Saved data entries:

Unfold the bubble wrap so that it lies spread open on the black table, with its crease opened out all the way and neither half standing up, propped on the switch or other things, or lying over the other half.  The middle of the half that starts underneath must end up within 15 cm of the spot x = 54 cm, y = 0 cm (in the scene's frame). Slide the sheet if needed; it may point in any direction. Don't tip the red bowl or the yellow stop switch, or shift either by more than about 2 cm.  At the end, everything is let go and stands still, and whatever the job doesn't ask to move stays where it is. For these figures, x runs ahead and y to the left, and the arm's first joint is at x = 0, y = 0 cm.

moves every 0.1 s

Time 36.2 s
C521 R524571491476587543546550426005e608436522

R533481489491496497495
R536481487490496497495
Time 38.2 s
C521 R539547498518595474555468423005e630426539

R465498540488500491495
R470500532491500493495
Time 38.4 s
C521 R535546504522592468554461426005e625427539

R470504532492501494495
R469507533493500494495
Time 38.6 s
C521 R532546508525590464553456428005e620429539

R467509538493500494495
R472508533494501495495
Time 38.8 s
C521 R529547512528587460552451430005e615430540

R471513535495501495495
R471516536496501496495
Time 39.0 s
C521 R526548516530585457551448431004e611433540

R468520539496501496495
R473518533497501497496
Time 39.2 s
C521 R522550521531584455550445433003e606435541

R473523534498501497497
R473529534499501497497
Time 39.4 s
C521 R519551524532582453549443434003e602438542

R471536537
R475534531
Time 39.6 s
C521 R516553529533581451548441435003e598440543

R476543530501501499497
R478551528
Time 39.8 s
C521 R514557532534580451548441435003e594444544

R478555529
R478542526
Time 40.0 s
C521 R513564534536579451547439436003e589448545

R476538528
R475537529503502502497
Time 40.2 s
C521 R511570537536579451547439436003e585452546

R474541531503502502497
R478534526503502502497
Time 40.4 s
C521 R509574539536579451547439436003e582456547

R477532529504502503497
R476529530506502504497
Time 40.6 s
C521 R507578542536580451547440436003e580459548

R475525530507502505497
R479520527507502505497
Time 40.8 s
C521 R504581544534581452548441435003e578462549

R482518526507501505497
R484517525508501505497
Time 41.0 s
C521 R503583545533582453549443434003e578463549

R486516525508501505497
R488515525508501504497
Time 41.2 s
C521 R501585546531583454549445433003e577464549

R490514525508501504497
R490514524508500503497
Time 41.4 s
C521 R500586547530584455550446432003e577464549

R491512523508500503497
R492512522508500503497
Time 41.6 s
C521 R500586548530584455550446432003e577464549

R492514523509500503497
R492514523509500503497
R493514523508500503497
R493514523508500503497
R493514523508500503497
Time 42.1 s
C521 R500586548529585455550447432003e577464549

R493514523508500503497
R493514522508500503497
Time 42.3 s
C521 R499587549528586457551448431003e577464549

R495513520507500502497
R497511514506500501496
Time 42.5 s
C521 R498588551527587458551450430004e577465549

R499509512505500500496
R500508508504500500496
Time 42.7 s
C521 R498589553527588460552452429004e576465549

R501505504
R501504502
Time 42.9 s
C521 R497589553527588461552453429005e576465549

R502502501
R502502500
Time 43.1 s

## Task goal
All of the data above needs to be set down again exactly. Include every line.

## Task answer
Unfold the bubble wrap so that it lies spread open on the black table, with its crease opened out all the way and neither half standing up, propped on the switch or other things, or lying over the other half.  The middle of the half that starts underneath must end up within 15 cm of the spot x = 54 cm, y = 0 cm (in the scene's frame). Slide the sheet if needed; it may point in any direction. Don't tip the red bowl or the yellow stop switch, or shift either by more than about 2 cm.  At the end, everything is let go and stands still, and whatever the job doesn't ask to move stays where it is. For these figures, x runs ahead and y to the left, and the arm's first joint is at x = 0, y = 0 cm.

moves every 0.1 s

Time 36.2 s
C521 R524571491476587543546550426005e608436522

R533481489491496497495
R536481487490496497495
Time 38.2 s
C521 R539547498518595474555468423005e630426539

R465498540488500491495
R470500532491500493495
Time 38.4 s
C521 R535546504522592468554461426005e625427539

R470504532492501494495
R469507533493500494495
Time 38.6 s
C521 R532546508525590464553456428005e620429539

R467509538493500494495
R472508533494501495495
Time 38.8 s
C521 R529547512528587460552451430005e615430540

R471513535495501495495
R471516536496501496495
Time 39.0 s
C521 R526548516530585457551448431004e611433540

R468520539496501496495
R473518533497501497496
Time 39.2 s
C521 R522550521531584455550445433003e606435541

R473523534498501497497
R473529534499501497497
Time 39.4 s
C521 R519551524532582453549443434003e602438542

R471536537
R475534531
Time 39.6 s
C521 R516553529533581451548441435003e598440543

R476543530501501499497
R478551528
Time 39.8 s
C521 R514557532534580451548441435003e594444544

R478555529
R478542526
Time 40.0 s
C521 R513564534536579451547439436003e589448545

R476538528
R475537529503502502497
Time 40.2 s
C521 R511570537536579451547439436003e585452546

R474541531503502502497
R478534526503502502497
Time 40.4 s
C521 R509574539536579451547439436003e582456547

R477532529504502503497
R476529530506502504497
Time 40.6 s
C521 R507578542536580451547440436003e580459548

R475525530507502505497
R479520527507502505497
Time 40.8 s
C521 R504581544534581452548441435003e578462549

R482518526507501505497
R484517525508501505497
Time 41.0 s
C521 R503583545533582453549443434003e578463549

R486516525508501505497
R488515525508501504497
Time 41.2 s
C521 R501585546531583454549445433003e577464549

R490514525508501504497
R490514524508500503497
Time 41.4 s
C521 R500586547530584455550446432003e577464549

R491512523508500503497
R492512522508500503497
Time 41.6 s
C521 R500586548530584455550446432003e577464549

R492514523509500503497
R492514523509500503497
R493514523508500503497
R493514523508500503497
R493514523508500503497
Time 42.1 s
C521 R500586548529585455550447432003e577464549

R493514523508500503497
R493514522508500503497
Time 42.3 s
C521 R499587549528586457551448431003e577464549

R495513520507500502497
R497511514506500501496
Time 42.5 s
C521 R498588551527587458551450430004e577465549

R499509512505500500496
R500508508504500500496
Time 42.7 s
C521 R498589553527588460552452429004e576465549

R501505504
R501504502
Time 42.9 s
C521 R497589553527588461552453429005e576465549

R502502501
R502502500
Time 43.1 s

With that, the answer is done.